In Greek mythology, Icarius (/ᵻˈkɛəriəs/; Ἰκάριος Ikários) was a man from Athens who welcomed the god Dionysus.

== Mythology ==
Icarius was cordial towards Dionysus, who gave his shepherds wine. The shepherds became intoxicated and killed Icarius, thinking he had poisoned them. His daughter Erigone and her dog Maera found his body. Erigone hanged herself over her father's grave. Dionysus was angry and punished Athens with a plague, inflicting insanity on all the unmarried women, who all hanged themselves as Erigone had. The plague did not cease until the Athenians introduced honorific rites for Icarius and Erigone. Icarius was placed in the stars as the constellation Boötes by Dionysus or Zeus who pitied their misfortune.

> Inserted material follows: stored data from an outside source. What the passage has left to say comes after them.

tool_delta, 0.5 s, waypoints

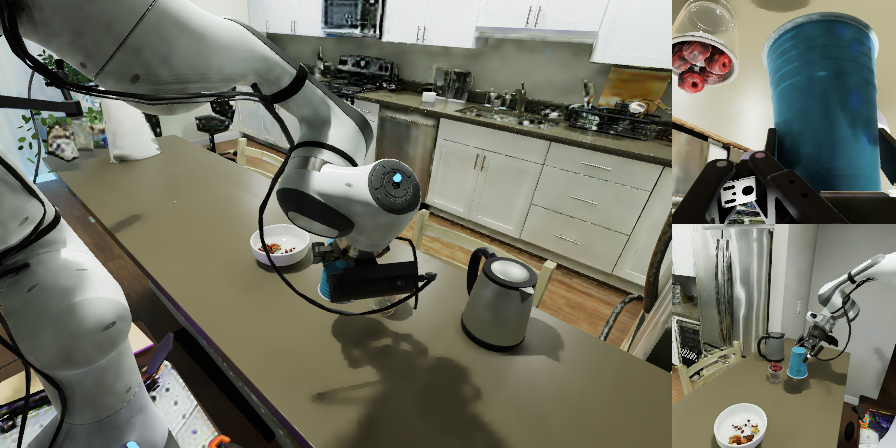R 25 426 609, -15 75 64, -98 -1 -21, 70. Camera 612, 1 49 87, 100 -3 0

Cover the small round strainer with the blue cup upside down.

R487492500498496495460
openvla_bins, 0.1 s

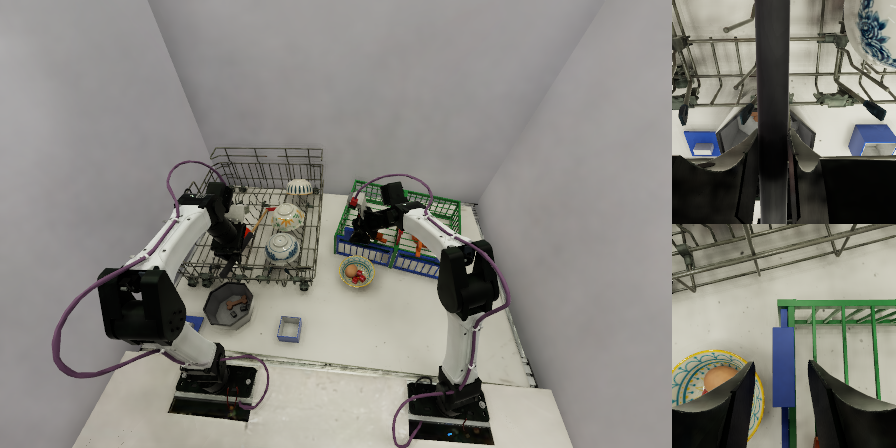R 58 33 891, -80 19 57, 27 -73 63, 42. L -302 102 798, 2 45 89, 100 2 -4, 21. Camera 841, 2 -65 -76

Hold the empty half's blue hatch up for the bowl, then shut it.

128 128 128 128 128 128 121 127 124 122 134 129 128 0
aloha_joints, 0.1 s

A mosaic in a mid-2nd century AD Roman villa in Nea Paphos, capital of Roman Cyprus, depicts Dionysus giving the gift of vine and wine to Icarius as a reward for Icarius' generous hospitality. The villa, dubbed the "House of Dionysus" by its excavators, is in the Paphos World Heritage Site and managed by the Paphos Archaeological Park. It was probably this Icarius whom Clement of Alexandria referred to as husband of Phanothea, a woman who was believed to have invented the hexameter.